Brown Samuel M, Beesley Sarah J, Lanspa Michael J, Grissom Colin K, Wilson Emily L, Parikh Samir M, Sarge Todd, Talmor Daniel, Banner-Goodspeed Valerie, Novack Victor, Thompson B Taylor, Shahul Sajid
1Pulmonary and Critical Care Medicine, Intermountain Medical Center, Murray, UT USA.
2Pulmonary and Critical Care Medicine, University of Utah, Salt Lake City, UT USA.
Pilot Feasibility Stud. 2018 Aug 3;4:132. doi: 10.1186/s40814-018-0321-5. eCollection 2018.
High adrenergic tone appears to be associated with mortality in septic shock, while adrenergic antagonism may improve survival. In preparation for a randomized trial, we conducted a prospective, single-arm pilot study of esmolol infusion for patients with septic shock and tachycardia that persists after adequate volume expansion.
From April 2016 to March 2017, we enrolled patients admitted to an intensive care unit with sepsis who were receiving vasopressor infusion and were tachycardic despite adequate volume expansion. All patients received a continuous intravenous infusion of esmolol, targeted to heart rate 80-90/min, while receiving vasopressors. The feasibility outcomes were proportion of eligible patients consented, compliance with pre-infusion safety check, and compliance with the titration protocol. The primary clinical outcome was organ-failure-free days (OFFD) at 28 days.
We enrolled 7 of 10 eligible patients. Mean age was 46 (± 19) years, and mean admission APACHE II was 28 (± 8). Median norepinephrine infusion rate at the initiation of esmolol infusion was 0.20 (0.14-0.23) μg/kg/min. Compliance with the safety check was 100%; compliance with components of the titration protocol was 98-100%. OFFD were 26 (24.5-26); all patients survived to day 90. Median peak esmolol infusion was 50 (25-50) μg/kg/min. Median peak norepinephrine infusion rate during esmolol infusion was 0.46 (0.13-0.50) μg/kg/min. Four patients achieved target heart rate. Protocol-defined stop events, suggesting possible intolerance to a given infusion rate, occurred in three patients, all of whom were receiving at least 50 μg/kg/min of esmolol.

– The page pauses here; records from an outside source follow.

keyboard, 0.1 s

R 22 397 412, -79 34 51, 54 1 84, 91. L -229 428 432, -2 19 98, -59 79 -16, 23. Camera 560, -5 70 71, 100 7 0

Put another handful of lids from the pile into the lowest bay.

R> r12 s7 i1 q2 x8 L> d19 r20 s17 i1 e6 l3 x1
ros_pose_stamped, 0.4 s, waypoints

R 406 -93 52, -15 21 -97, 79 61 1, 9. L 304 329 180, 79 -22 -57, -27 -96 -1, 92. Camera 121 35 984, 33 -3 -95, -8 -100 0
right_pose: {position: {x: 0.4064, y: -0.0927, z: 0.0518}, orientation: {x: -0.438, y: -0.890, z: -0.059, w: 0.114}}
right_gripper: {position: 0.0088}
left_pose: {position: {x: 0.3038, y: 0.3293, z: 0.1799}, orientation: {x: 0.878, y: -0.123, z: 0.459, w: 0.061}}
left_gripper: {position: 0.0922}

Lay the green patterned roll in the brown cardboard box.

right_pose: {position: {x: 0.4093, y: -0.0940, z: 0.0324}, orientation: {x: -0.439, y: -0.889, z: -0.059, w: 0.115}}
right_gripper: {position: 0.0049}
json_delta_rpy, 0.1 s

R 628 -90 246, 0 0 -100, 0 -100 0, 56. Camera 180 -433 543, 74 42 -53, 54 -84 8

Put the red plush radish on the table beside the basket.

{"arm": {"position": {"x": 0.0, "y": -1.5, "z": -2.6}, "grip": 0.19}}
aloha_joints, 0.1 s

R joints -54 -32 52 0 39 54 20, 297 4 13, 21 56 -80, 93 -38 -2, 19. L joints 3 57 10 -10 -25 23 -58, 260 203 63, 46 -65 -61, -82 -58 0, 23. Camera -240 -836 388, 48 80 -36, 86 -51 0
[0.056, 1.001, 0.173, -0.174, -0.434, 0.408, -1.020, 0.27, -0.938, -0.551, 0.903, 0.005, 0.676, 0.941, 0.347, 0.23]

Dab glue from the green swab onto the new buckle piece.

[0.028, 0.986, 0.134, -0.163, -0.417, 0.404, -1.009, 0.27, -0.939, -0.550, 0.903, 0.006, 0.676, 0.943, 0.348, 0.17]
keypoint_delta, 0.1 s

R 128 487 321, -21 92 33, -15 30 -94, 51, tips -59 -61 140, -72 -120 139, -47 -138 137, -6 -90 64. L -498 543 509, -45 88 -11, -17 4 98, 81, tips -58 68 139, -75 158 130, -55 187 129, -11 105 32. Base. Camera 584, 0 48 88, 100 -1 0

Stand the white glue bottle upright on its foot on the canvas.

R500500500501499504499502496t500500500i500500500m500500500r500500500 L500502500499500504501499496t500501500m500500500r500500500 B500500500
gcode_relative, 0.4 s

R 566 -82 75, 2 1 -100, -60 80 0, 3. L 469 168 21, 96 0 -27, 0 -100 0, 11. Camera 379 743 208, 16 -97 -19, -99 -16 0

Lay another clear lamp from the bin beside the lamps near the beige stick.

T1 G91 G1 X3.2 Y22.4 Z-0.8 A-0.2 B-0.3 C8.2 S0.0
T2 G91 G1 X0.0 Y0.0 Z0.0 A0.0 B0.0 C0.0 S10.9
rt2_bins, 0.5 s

In a pilot, single-arm study, we report the first published experience with esmolol infusion in tachycardic patients with septic shock in the United States. These findings support a phase 2 trial of esmolol infusion for septic shock. Lower infusion rates of esmolol infusion may be better tolerated and more feasible than higher infusion rates for such a trial.
This study was retrospectively registered at ClinicalTrials.gov (NCT02841241) on 19 July 2016.
高肾上腺素能状态似乎与感染性休克患者的死亡率相关,而肾上腺素能拮抗作用可能会提高生存率。在准备一项随机试验时,我们对感染性休克且在充分扩容后仍存在心动过速的患者进行了一项前瞻性单臂试验性研究,给予艾司洛尔静脉输注。
2016年4月至2017年3月,我们纳入了入住重症监护病房、患有脓毒症、正在接受血管升压药输注且尽管充分扩容仍心动过速的患者。所有患者在接受血管升压药治疗的同时,接受艾司洛尔持续静脉输注,目标心率为80 - 90次/分钟。可行性指标包括同意参与的合格患者比例、输液前安全检查的依从性以及滴定方案的依从性。主要临床结局是28天时无器官衰竭天数(OFFD)。
我们纳入了10名合格患者中的7名。平均年龄为46(±19)岁,入院时急性生理学与慢性健康状况评分系统(APACHE II)平均为28(±8)。开始输注艾司洛尔时去甲肾上腺素的中位输注速率为0.20(0.14 - 0.23)μg/kg/分钟。安全检查的依从性为100%;滴定方案各部分的依从性为98% - 100%。OFFD为26(24.5 - 26);所有患者均存活至90天。艾司洛尔的中位峰值输注量为50(25 - 50)μg/kg/分钟。输注艾司洛尔期间去甲肾上腺素的中位峰值输注速率为0.46(0.13 - 0.50)μg/kg/分钟。4名患者达到目标心率。3名患者发生了方案定义的停药事件,提示可能对给定的输注速率不耐受,这3名患者均接受了至少50μg/kg/分钟的艾司洛尔。
在一项单臂试验性研究中,我们报告了美国首次发表的关于在感染性休克心动过速患者中输注艾司洛尔的经验。这些发现支持进行艾司洛尔治疗感染性休克的2期试验。对于这样一项试验,较低的艾司洛尔输注速率可能比较高的输注速率耐受性更好且更可行。
本研究于2016年7月19日在ClinicalTrials.gov(NCT02841241)进行了回顾性注册。